If he genuinely wants this marriage to go on, then he has to accept what he did, tell the truth, accept that he caused immense hurt, that he continues to hurt, and change how he relates.
While you are waiting for him to do that (hell will probably freeze first) work on yourself.....build yourself up, and formulate a plan for how you would cope in the future without him, in case that happens.

Offred · 07/06/2012 11:55

Yes and you seem to be saying it is the lying and denying that has broken it so he is still actively breaking it by the sounds of it.

izzyizin · 07/06/2012 12:46

If he has a problem with alcohol he needs to take himself off and fight that particular demon alone.

Anything less will be denial by both of you that his abuse of alcohol has been, and is, a major factor in the breakdown of your marriage.

The alternative scenario is that he is simply a lying lowdown turd by nature and he's using his abuse of alcohol as a handy hook on which to hang his low moral standards.

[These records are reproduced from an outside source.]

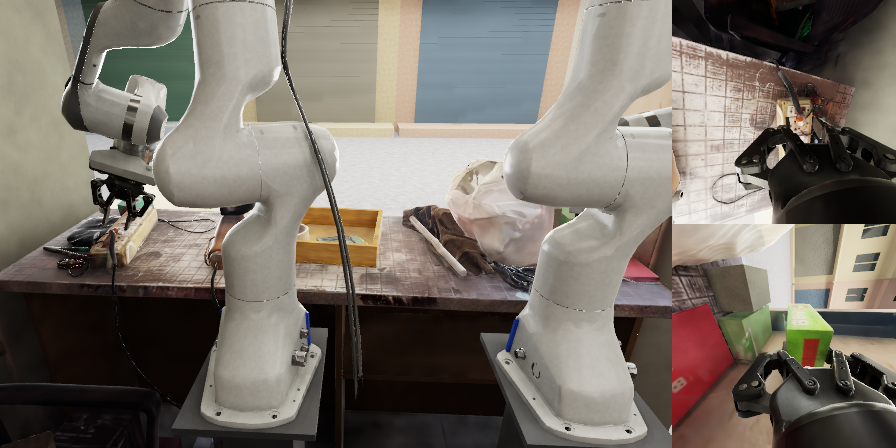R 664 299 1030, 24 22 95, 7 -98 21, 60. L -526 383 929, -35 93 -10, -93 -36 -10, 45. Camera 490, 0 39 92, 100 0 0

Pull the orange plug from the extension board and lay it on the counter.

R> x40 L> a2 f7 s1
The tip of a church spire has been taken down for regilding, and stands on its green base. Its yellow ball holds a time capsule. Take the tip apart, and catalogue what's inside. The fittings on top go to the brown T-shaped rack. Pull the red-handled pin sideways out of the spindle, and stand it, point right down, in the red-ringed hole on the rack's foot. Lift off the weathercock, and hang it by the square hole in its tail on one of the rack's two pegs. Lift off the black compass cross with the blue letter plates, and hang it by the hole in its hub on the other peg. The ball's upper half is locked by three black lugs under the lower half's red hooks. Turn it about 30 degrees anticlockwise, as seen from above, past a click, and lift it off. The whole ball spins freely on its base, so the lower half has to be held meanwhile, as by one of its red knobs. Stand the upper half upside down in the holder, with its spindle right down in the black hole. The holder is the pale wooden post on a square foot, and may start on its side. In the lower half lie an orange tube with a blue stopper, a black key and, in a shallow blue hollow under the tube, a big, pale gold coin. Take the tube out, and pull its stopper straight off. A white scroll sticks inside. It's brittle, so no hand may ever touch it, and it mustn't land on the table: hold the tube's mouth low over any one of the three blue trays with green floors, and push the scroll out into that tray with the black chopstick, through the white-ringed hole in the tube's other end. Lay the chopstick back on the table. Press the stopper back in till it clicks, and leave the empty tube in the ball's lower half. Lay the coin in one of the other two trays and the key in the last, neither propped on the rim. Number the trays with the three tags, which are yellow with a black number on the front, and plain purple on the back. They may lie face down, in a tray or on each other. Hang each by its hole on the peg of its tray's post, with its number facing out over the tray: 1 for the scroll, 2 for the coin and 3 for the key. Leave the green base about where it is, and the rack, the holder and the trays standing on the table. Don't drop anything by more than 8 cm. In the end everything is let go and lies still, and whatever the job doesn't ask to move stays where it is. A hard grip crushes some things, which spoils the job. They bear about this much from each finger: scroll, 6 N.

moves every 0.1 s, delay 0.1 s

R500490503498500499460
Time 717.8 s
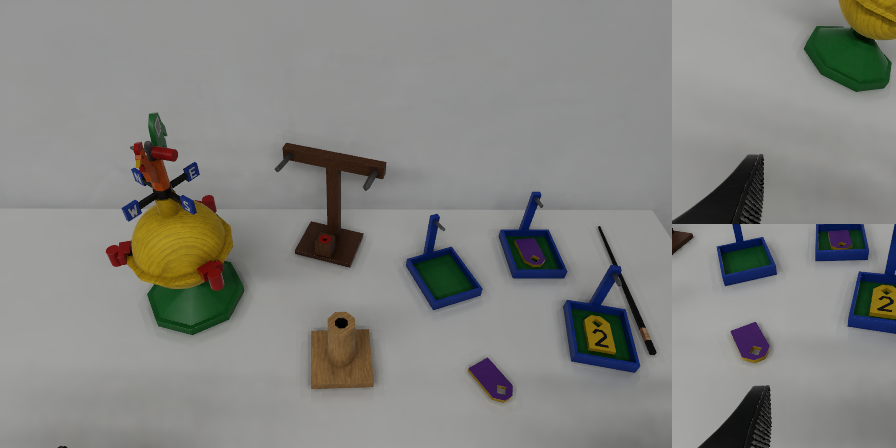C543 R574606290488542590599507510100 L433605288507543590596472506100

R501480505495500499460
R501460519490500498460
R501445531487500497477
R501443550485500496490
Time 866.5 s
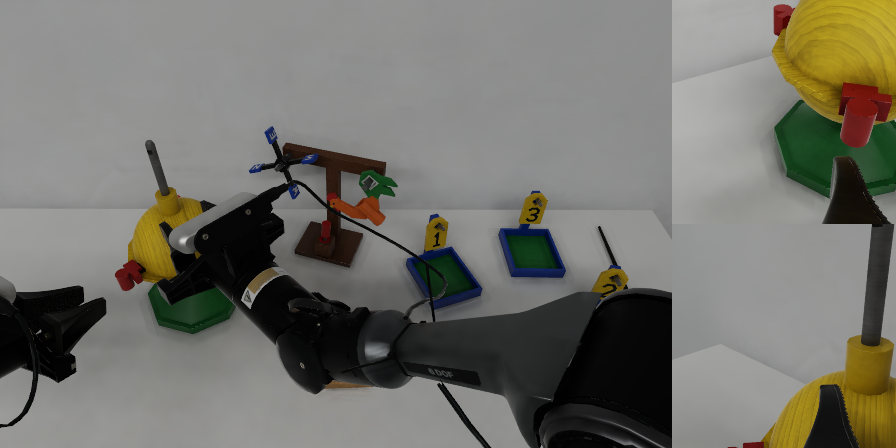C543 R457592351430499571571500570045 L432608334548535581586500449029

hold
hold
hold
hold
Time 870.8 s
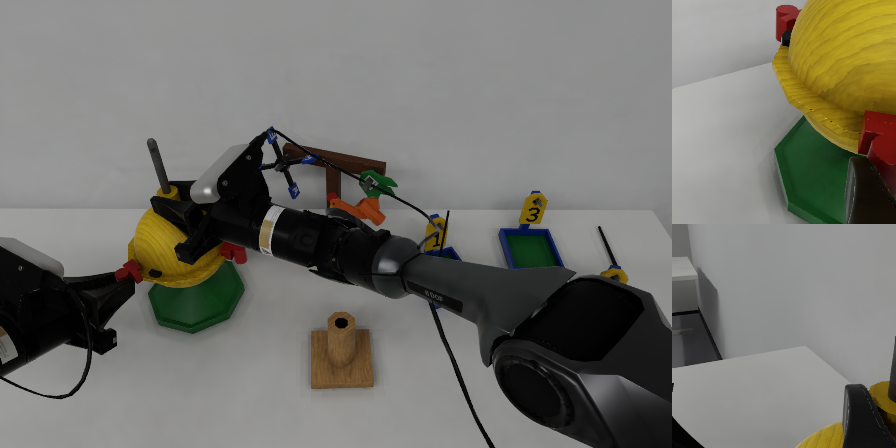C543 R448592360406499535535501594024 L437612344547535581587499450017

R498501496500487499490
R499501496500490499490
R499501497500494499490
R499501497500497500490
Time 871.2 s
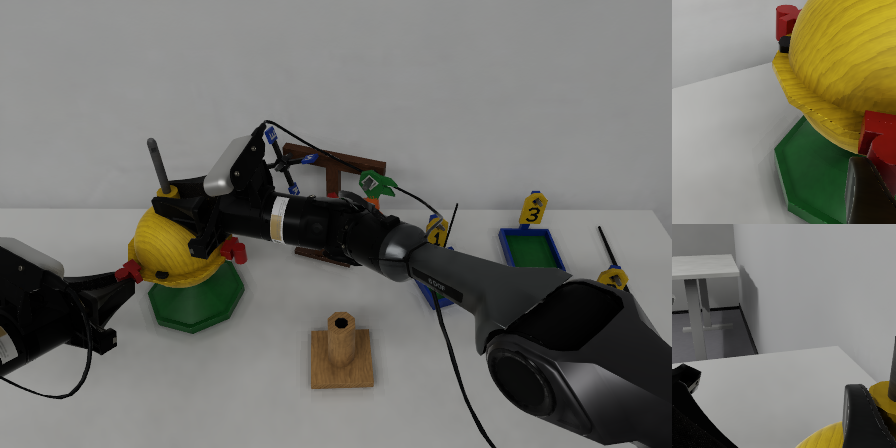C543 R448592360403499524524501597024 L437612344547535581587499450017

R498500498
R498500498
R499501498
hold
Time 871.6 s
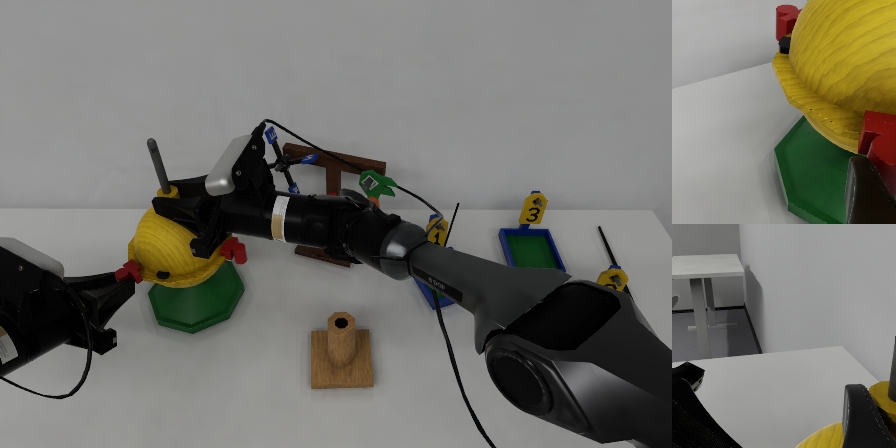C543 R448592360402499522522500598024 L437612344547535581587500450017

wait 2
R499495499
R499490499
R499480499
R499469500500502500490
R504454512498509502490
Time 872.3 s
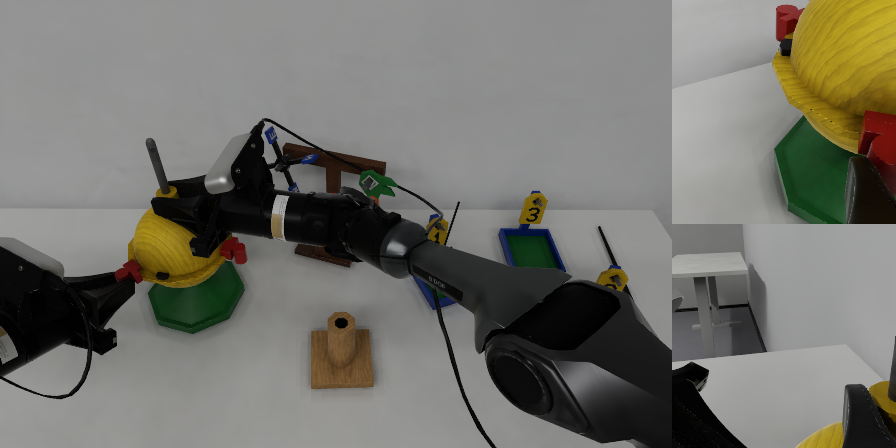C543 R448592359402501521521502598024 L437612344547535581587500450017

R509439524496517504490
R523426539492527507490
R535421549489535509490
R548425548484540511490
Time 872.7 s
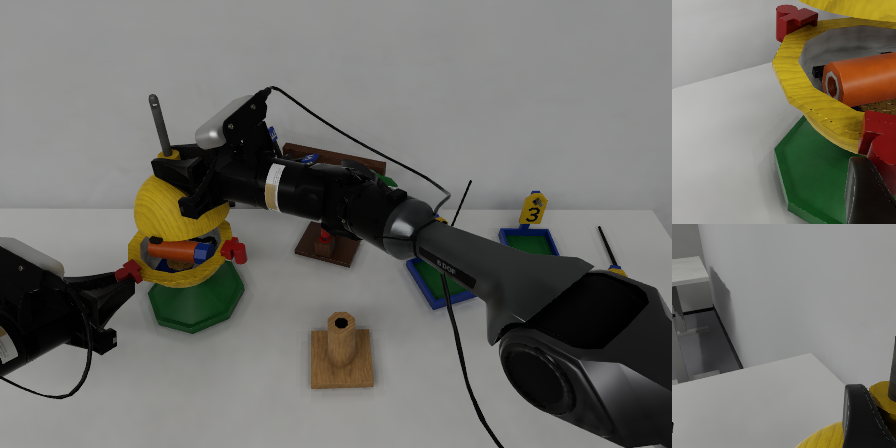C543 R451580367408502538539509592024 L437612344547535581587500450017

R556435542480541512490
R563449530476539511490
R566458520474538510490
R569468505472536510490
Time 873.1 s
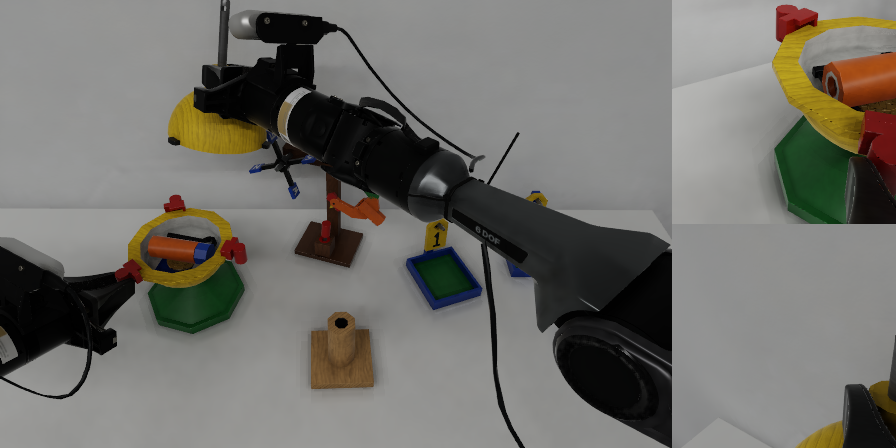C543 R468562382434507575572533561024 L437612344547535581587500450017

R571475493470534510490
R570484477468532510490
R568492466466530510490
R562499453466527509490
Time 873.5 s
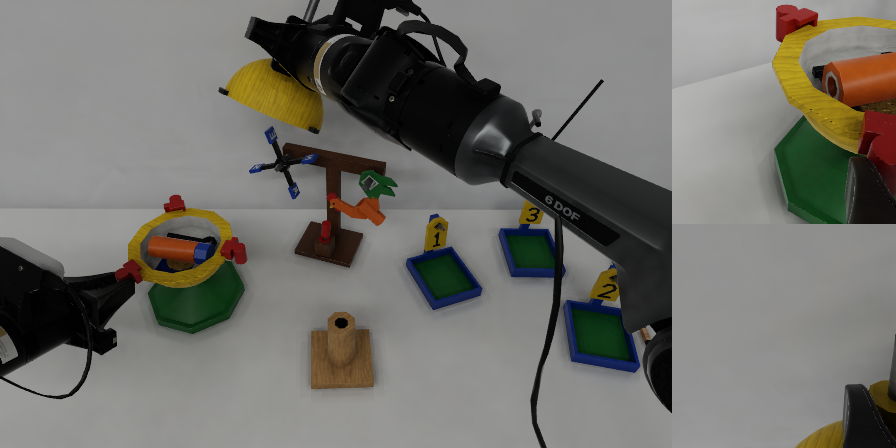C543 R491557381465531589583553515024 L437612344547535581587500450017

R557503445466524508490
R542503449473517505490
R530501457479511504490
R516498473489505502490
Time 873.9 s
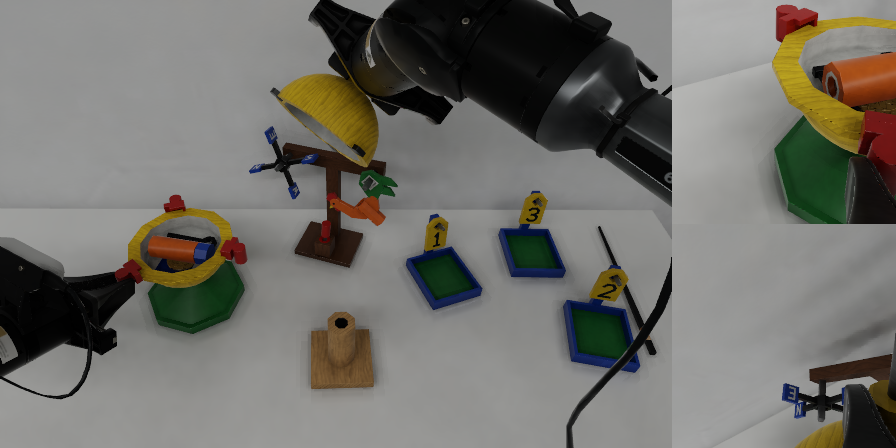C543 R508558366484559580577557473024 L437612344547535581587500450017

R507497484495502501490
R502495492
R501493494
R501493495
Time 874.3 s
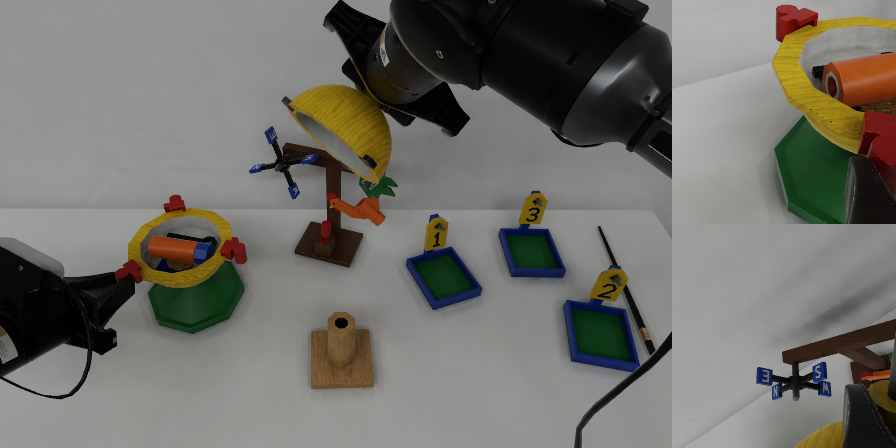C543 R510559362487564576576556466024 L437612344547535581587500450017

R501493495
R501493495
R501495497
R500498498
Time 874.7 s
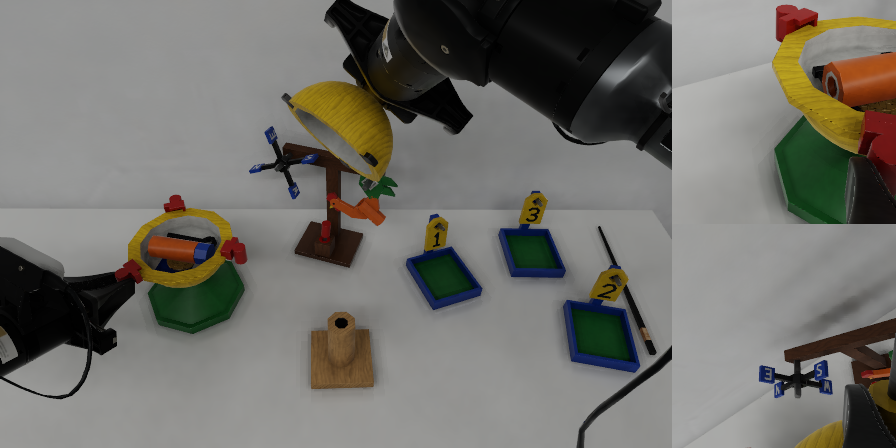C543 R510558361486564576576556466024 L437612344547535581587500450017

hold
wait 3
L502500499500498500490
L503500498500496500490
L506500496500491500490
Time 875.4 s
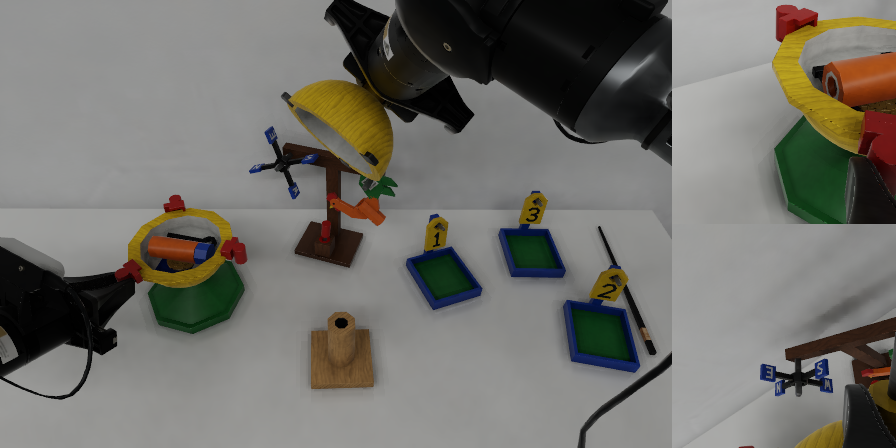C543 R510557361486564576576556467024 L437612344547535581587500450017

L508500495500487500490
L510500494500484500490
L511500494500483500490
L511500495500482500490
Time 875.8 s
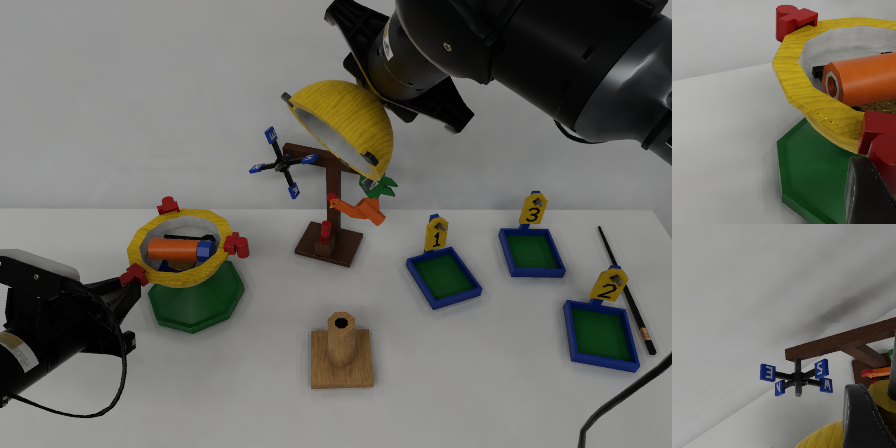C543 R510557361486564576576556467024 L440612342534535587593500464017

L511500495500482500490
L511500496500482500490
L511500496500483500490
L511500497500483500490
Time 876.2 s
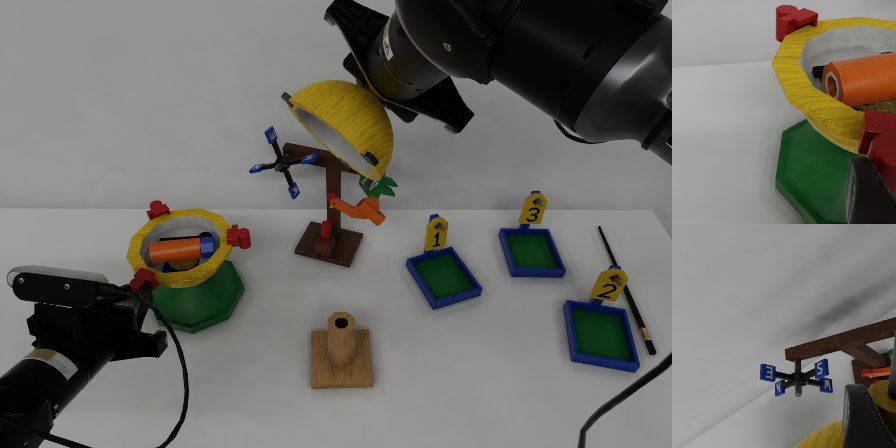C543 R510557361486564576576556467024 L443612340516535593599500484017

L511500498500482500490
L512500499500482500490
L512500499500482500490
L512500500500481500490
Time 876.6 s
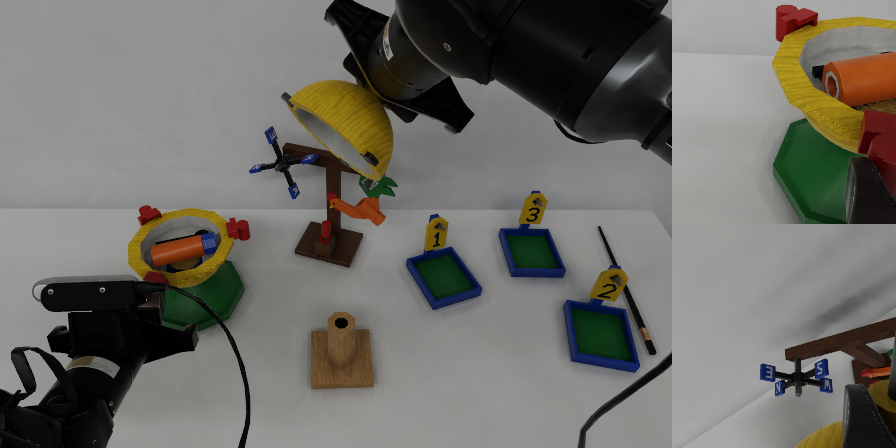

Either way you're going to be on a hiding to nothing if you remain living with him. More worryingly, your 'beautiful young' dc will endure continuing and lasting emotional damage if you fail to act decisively in this matter.

Give him his marching orders and make it clear that there will be no way back for him unless and until he has addressed and resolved his issues and is fit to be a partner and a parent.

AnyFucker · 07/06/2012 15:26

how can you "forgive" something he won't even acknowledge ?

how can you "forgive" something you know in your heart of hearts you are being lied to about

that isn't "forgiveness" that is shutting the fuck up to keep the peace

AnyFucker · 07/06/2012 15:28

proud your poor friend

that man is a fucking piece of work

Miggsie · 07/06/2012 15:36

AF is completely correct, he wants you to shut up.
And not bother him.
And let him do what he likes.
And not bother him.
And carry on doing all the laundry and housework as he doesn't want to do that.
All the talk about you needing to forgive is just a way of saying "go away and shut up"
Notice there is no need for him to do anything...what a git.

And no-one made him do anything, he did it himself, all by himself...and he doesn't care, and it is all someone else's fault.

He doesn't care about you at all.

If you think people in RL will think you are stupid, well first of all it doesn't matter, and second, you are entitled to say "you may find him a good friend, but he was horrible to live with as he made me feel like a non person that he couldn't be bothered with."